Action Research, Ecofeminism, Systems thinking, Feminist-Systems thinking principles, sustainability

Abstract

We want to, and need to, do action research really well. The twentieth century has given us an epistemological buffet which has enriched the action researchers’ repertoires of practice. Included in this canonic feast are feminism and systems thinking, which both resonate strongly with action research and offer a liberating praxis that can change practitioners’ paradigms. And to do action research well, it helps to adopt an explicit feminist ethic of care. This chapter demonstrates the closeness of, or goodness of fit between, critical systemic thinking practice and a deliberately and selectively chosen school of feminism, cultural ecofeminism. The discussion takes us through a series of moral and ethical considerations that has the potential to strengthen our practice as action researchers. To make this matter of praxis simpler, the chapter concludes with the introduction of feminist-systems thinking principles which other works have shown can enhance action research practice at the planning, implementation and evaluation phases of the action research cycle.

Introduction

Getting action research right requires more than a moral undertaking to do justice to the research recipient.

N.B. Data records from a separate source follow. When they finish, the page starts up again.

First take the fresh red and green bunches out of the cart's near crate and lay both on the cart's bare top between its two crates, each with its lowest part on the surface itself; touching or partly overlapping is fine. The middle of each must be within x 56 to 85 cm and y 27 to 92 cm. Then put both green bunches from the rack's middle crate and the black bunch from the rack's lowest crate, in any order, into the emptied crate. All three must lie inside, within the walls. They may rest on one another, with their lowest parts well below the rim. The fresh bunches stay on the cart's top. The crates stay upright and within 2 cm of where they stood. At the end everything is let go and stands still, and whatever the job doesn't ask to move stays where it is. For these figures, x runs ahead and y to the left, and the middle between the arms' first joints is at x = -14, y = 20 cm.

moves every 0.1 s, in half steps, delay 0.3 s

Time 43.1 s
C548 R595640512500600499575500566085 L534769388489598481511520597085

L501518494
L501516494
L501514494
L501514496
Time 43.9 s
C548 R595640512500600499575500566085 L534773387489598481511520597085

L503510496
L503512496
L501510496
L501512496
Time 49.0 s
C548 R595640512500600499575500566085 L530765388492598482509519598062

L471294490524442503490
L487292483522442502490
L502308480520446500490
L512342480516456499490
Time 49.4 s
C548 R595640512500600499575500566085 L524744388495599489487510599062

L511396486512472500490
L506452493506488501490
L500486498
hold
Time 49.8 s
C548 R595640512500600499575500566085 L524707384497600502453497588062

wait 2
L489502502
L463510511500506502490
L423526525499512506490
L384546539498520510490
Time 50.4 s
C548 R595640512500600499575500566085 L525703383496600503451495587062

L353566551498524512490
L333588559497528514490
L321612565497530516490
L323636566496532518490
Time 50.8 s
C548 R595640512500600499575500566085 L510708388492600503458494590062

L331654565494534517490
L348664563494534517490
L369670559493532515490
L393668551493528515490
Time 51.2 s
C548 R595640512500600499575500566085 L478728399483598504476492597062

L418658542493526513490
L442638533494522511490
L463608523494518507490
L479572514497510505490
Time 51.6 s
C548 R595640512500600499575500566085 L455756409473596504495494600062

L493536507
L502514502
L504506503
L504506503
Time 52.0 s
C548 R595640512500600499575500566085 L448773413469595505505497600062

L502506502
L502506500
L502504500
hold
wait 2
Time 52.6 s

It entails more than finding a set of willing participants, working with them, evaluating one’s activities and noting change within the research setting/participants or even within oneself. Action research needs also to entail a level of intellectual honesty that seizes opportunities to make visible the most marginalised. Silent hegemonies can express themselves in attitudes, ideologies, idiosyncrasies, customs and cultural practices, maintaining oppression at unconscious and subjective levels and awareness of their impact can remain hidden from view.

In this chapter I present a set of principles, or feminist-systems thinking (FST), that are ontologically driven by an ethic of care towards the emancipation of women and nature, pay particular attention to marginalised groups and that has the potential to enhance our practice as action researchers. The principles were derived from a systematic review of both critical systems thinking and cultural ecofeminism (Stephens, 2013a; Stephens, 2013b; Stephens, Jacobson, & King, 2010a, 2010b). The FST principles can be applied at any stage of the action research cycle: planning, implementation and as an evaluation tool. There are five principles, listed in no particular order and not required to be used as a set, but, their individual value to research is context-dependent. They are:

·  Be gender sensitive;

·  Value voices from the margins;

·  Centre nature;

·  Select appropriate method/methodologies; and

·  Undertake research towards social change.

The strong links between action research and systems thinking are well documented (Greenwood, Lichtenstein, Burns, Midgely) but scholars such as Barbara Hanson (2001) have been calling for academics to actively seek the “compatible, even inseparable” linkages between feminism and systems thinking for some time (p. 546). It has been argued that an epistemological understanding of systemic thinking, or a systemic world-view, is essential to action research practice (Flood, 2010; Ison, 2008). I add that understanding feminist traditions, particularly cultural ecofeminism and its ontological likeness to systems thinking, has implications to our practice as action researchers. Awareness of ecofeminist tradition, praxis, constituent concepts, techniques, tools and methods, can expand action researchers’ repertoire of practice. This chapter will introduce readers to cultural ecofeminism and to some of the commonalities and linkages cultural ecofeminism shares with critical systems thinking (Hammond, 2003; Midgley & Ochoa-Arias, 2001), the epistemic background of the FST principles each of which will be discussed as each one has ethical implications for action research practice.

Ecofeminism and systems thinking – grounds for connection?

As a term, ecofeminism first appeared in 1974 in the work of a French feminist, Francoise d'Eaubonne Le Féminismeou ou la Mort. Ecofeminism is unique from other feminisms as it places ‘nature’ at the centre of feminist analysis. Ecofeminists argue that nature is dominated by the same sets of constructs that had historically relegated women to have an inferior social and cultural status (for example, being denied the right to vote in the 19th Century, to a range of equality and equity issues in women’s working and home lives in the 20th Century). Therefore it deals with the dual oppressions of women and nature and extends this framework to understand other forms of marginalisation.

Ecofeminism sits within a broad and well articulated scholarly cannon. Some of its major branches are liberal feminism, radical feminism, Marxist feminism, psychoanalysis, lesbian feminism, Black and post-modern feminism. These demarcations signify important differences within feminism; it is not a monolithic ideology and not all feminists think alike (Putnam Tong, 1998).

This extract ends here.